TH after OHCA decreased mortality (OR 0.51, 95%CI [0.41–0.64]) and increased the odds of survival with good neurological outcome (OR 2.48, 95%CI [1.91–3.22]), and this applied when the RCTs and cohort studies were separately analysed. The researchers found no difference in reported outcomes based on the targeted temperature level during TH, and no temperature level was found to be superior to another, although the number of studies is low.
The authors conclude that since TH is shown to benefit a broader spectrum of patients than is currently recommended: “perhaps clinical guidelines need to strongly favour TH in all patients with cardiac arrest.” However they advise caution that TH is not used in inappropriate patients populations, as it has resource implications. They write: “Perhaps, the exclusion of these patients should be based on pre-existing functional status, severity of illness in the acute setting, risk of coagulopathy or other adverse events, and not based on the initial rhythm, witness of arrest, or persist shock after ROSC.”

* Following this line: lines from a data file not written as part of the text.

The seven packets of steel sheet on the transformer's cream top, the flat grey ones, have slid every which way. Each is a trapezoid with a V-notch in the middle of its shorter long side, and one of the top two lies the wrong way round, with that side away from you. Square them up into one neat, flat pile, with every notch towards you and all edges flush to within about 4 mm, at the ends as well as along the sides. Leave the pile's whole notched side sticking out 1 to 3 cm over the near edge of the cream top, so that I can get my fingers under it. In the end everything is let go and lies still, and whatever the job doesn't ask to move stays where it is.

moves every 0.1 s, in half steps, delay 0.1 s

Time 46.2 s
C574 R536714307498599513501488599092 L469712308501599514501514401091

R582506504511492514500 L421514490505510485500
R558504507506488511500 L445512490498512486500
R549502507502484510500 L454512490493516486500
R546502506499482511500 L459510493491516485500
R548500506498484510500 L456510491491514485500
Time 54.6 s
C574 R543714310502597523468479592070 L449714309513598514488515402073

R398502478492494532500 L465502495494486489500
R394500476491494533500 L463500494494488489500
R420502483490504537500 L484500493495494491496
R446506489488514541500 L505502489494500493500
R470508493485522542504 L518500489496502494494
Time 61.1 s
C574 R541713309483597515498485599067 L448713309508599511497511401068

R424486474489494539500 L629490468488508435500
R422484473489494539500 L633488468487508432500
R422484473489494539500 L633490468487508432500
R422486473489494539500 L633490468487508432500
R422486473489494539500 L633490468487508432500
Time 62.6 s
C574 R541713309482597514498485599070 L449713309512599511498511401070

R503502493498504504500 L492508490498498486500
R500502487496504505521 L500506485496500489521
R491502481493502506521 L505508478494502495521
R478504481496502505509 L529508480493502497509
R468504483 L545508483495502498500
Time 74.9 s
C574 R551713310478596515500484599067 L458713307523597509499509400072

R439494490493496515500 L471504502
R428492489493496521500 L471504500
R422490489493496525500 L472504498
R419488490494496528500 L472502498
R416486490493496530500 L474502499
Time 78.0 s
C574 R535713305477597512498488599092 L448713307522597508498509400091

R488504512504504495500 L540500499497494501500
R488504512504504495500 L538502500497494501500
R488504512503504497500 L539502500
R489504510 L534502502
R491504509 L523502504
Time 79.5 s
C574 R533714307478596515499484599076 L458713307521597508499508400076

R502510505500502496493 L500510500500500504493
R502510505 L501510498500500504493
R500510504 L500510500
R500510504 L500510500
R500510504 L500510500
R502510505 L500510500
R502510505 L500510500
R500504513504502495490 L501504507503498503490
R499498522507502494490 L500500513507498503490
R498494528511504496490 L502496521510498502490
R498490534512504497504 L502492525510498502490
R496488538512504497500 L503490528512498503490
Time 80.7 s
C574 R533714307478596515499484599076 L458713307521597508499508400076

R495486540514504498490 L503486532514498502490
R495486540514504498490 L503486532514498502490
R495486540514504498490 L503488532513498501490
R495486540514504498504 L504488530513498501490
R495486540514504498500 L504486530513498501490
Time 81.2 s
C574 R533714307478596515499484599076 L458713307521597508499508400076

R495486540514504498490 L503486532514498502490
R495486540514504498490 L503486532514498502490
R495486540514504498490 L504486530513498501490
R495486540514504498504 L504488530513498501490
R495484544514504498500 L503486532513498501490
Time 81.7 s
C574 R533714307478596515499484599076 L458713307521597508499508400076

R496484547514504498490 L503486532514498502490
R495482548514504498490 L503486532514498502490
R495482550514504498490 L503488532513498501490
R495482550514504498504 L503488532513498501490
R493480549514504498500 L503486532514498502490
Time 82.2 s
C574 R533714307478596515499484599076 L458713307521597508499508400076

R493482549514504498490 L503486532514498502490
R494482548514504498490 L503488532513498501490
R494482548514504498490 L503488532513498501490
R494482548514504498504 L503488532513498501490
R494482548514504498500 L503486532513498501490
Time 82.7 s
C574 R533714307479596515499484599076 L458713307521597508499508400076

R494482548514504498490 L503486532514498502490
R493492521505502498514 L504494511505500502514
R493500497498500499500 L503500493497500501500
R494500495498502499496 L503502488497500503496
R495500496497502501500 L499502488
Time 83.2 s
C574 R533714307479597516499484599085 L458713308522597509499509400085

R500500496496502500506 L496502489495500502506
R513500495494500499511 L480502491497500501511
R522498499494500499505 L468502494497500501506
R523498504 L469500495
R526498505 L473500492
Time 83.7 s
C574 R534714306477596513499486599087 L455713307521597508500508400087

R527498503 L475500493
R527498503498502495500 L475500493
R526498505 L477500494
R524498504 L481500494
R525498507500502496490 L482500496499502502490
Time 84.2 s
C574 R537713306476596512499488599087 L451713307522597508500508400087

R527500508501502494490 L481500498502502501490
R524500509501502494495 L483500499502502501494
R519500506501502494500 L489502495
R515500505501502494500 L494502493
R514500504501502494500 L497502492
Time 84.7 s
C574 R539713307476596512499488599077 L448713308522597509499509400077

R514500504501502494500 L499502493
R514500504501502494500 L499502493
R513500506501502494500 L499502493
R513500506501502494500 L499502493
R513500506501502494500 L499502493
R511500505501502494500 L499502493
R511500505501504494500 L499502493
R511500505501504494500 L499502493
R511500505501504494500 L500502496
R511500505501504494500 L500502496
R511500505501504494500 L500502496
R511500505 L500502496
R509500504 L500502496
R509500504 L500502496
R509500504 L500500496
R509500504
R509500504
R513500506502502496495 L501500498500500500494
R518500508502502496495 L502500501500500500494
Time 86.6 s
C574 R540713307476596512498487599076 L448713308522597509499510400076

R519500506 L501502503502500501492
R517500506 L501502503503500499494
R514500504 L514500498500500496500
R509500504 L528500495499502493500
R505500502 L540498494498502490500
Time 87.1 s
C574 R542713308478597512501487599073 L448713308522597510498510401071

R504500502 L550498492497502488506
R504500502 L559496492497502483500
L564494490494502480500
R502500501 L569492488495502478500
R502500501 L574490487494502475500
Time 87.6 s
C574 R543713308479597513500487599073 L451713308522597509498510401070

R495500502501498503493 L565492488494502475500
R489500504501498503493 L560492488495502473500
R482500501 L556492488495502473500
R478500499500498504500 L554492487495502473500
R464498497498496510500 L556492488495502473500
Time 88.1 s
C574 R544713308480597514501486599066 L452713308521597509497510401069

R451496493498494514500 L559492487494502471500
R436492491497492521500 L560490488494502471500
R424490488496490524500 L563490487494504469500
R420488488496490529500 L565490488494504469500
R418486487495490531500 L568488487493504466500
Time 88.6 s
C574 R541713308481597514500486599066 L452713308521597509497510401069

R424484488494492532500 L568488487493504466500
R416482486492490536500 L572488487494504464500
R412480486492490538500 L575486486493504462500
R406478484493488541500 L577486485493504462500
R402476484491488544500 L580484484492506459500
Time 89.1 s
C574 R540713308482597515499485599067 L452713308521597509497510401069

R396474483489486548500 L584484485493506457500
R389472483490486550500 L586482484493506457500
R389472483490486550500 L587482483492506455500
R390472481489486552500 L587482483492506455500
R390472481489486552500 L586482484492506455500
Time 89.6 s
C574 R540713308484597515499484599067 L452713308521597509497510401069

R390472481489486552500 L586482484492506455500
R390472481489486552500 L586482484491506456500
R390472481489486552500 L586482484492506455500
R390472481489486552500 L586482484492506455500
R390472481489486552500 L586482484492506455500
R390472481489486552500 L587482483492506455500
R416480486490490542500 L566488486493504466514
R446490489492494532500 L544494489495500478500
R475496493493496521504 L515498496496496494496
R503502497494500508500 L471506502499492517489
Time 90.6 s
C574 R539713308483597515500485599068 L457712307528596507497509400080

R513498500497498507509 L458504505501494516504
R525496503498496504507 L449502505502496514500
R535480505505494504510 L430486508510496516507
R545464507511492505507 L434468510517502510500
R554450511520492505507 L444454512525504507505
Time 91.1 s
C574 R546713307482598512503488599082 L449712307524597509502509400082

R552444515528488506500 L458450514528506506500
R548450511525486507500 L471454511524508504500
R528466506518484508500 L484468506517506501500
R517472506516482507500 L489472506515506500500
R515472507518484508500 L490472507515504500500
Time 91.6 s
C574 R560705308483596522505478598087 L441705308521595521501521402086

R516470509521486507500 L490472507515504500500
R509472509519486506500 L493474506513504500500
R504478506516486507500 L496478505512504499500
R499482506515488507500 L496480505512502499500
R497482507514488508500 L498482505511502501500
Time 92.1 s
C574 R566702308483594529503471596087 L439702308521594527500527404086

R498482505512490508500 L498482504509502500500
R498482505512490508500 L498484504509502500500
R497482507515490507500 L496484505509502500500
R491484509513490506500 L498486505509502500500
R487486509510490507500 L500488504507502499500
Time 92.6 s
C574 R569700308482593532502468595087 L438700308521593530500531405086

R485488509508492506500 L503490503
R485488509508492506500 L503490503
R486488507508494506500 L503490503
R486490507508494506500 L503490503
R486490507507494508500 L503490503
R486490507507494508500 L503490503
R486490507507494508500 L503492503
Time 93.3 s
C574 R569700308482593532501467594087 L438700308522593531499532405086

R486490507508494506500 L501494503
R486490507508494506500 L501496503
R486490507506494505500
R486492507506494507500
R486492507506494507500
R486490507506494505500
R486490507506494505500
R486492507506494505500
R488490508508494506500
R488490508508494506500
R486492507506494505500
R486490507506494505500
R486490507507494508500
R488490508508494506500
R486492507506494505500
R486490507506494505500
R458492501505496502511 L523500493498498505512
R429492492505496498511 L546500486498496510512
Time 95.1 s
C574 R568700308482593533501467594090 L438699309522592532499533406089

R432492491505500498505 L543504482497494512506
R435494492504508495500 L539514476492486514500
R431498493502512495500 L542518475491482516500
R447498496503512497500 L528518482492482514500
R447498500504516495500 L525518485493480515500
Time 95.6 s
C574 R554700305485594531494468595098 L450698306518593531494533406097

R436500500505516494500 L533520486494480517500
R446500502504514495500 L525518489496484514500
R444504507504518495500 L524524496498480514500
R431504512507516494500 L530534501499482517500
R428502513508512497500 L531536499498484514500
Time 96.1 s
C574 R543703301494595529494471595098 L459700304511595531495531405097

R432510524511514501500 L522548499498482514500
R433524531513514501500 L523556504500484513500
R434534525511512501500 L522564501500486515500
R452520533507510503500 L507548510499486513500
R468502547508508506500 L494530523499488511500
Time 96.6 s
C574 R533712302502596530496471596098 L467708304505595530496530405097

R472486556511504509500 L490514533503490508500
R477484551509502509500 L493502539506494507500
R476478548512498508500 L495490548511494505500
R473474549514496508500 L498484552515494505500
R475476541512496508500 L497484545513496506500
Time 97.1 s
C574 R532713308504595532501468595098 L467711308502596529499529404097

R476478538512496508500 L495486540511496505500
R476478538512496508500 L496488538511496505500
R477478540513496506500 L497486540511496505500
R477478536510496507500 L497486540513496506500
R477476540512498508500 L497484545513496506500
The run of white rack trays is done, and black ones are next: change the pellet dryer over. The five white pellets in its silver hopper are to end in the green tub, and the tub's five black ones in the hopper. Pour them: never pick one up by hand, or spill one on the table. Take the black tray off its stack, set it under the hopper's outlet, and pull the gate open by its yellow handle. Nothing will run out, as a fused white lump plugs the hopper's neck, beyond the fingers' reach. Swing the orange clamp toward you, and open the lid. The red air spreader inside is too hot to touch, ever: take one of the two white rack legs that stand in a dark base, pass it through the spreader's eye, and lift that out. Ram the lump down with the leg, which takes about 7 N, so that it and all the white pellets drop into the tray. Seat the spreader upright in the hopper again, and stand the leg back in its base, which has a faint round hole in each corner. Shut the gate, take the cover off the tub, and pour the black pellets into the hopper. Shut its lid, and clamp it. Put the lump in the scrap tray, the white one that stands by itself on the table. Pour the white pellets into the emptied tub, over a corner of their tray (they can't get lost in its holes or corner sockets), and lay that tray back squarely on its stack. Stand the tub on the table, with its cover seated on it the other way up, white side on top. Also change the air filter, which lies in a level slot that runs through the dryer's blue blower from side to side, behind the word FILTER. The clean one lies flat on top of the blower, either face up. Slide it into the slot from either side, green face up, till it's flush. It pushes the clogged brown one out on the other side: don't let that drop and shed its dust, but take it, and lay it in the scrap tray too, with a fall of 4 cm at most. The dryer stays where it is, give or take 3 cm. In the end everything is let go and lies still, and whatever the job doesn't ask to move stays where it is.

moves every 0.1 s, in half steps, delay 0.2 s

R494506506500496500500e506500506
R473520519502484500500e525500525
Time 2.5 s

Salim Surani, Texas A&M University and University of North Texas, USA, with Joseph Varon, University of Texas Health Center, call the results “quite interesting and thought-provoking”. They argue that it is not reasonable to try to establish a single target temperature or duration of therapy, in patients that have cardiac arrest due to a variety of different clinical situations. They conclude: “we should not deprive those patients that require this therapeutic intervention in remote areas due to a long downtime or a delay in initiation of therapy.”